Para o fundamentalista, a criação se realizou mesmo em sete
dias. O ser humano foi feito literalmente de barro. Eva é tirada da costela
física de Adão. O preceito “crescei e multiplicai-vos, enchei e subjugai a
terra, dominai sobre os peixes do mar, sobre as aves do céu, sobre tudo o que
vive e se move sobre a terra” deve ser tomado estritamente ao pé da letra,
pouco importando-se essa dominação venha por em risco a biosfera. Mais ainda:
só Jesus é o caminho, a verdade e a vida, o único e suficiente salvador. Fora
dele há somente perdição.
Em face dos demais caminhos, o fundamentalismo é
intolerante, na moral é especialmente inflexível, particularmente no que
concerne a sexualidade e a família. É contra os homossexuais, o movimento
feminista e os demais processos libertários em geral.

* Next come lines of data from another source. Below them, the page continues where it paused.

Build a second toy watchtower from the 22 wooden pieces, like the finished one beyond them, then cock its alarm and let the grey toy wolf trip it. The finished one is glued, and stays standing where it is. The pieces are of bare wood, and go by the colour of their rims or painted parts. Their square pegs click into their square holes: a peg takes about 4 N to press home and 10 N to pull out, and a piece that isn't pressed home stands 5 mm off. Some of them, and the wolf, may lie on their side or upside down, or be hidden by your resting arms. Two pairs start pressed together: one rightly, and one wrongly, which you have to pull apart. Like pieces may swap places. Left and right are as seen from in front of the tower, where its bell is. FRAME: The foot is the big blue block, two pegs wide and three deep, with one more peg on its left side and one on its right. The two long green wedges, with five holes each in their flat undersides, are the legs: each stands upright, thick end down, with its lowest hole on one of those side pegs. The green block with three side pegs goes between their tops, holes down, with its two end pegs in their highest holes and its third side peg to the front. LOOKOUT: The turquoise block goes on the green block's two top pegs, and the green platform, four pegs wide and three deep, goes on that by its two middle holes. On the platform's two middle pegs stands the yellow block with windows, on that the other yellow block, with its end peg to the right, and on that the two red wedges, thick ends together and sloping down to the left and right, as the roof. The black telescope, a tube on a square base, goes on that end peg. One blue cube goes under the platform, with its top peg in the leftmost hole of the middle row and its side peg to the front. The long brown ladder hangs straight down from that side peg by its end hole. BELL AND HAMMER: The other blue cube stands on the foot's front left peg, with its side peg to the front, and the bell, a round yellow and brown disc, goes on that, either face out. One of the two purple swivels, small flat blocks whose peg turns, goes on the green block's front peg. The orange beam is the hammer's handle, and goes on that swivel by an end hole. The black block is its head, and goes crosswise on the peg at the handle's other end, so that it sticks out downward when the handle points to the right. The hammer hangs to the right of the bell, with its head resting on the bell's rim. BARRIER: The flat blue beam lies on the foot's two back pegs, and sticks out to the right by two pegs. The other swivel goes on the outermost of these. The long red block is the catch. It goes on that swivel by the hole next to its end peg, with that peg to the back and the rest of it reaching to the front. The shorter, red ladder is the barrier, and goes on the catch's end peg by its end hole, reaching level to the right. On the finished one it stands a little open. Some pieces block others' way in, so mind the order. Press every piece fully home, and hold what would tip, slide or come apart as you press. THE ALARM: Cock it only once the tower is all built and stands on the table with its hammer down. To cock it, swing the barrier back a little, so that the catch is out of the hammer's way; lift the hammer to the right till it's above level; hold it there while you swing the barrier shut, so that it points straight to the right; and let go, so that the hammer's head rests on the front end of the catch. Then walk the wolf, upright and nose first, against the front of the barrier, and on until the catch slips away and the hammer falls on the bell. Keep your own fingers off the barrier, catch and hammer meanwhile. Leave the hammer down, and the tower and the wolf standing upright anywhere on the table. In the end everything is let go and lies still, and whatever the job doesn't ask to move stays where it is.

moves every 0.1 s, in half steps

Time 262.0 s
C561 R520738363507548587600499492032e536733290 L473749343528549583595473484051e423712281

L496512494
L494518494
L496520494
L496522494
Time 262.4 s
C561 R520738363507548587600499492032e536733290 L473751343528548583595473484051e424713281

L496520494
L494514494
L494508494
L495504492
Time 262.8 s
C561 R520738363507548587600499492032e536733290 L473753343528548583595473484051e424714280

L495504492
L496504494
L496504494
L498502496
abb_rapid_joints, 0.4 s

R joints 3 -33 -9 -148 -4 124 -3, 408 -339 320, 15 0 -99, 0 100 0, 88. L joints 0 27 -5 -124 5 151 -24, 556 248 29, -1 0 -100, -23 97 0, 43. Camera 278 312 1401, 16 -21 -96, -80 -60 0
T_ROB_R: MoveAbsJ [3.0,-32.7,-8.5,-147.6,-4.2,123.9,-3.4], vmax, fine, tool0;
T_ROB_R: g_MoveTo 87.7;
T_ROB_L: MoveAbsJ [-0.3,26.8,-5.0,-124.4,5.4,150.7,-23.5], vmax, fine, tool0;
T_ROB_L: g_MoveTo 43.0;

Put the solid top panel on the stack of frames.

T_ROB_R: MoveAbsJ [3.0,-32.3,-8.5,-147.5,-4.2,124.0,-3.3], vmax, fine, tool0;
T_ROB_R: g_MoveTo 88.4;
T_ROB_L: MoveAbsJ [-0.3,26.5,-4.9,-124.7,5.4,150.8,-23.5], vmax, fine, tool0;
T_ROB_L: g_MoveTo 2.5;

O fundamentalismo não é uma doutrina. Mas uma forma de
interpretar e viver a doutrina. É assumir a letra das doutrinas e normas sem
cuidar de seu espírito e de sua inserção no processo sempre variável da
história.
Fundamentalismo representa aquele que confere caráter
absoluto ao seu ponto de vista.
Imediatamente surge grave conseqüência: quem se sente
portador de uma verdade absoluta não pode tolerar outra verdade, e seu destino
é a intolerância. E a intolerância gera o desprezo do outro, e o desprezo, a
agressividade, e a agressividade, a guerra contra o erro a ser combatido e
exterminado. Irrompem conflitos religiosos com incontáveis vítimas.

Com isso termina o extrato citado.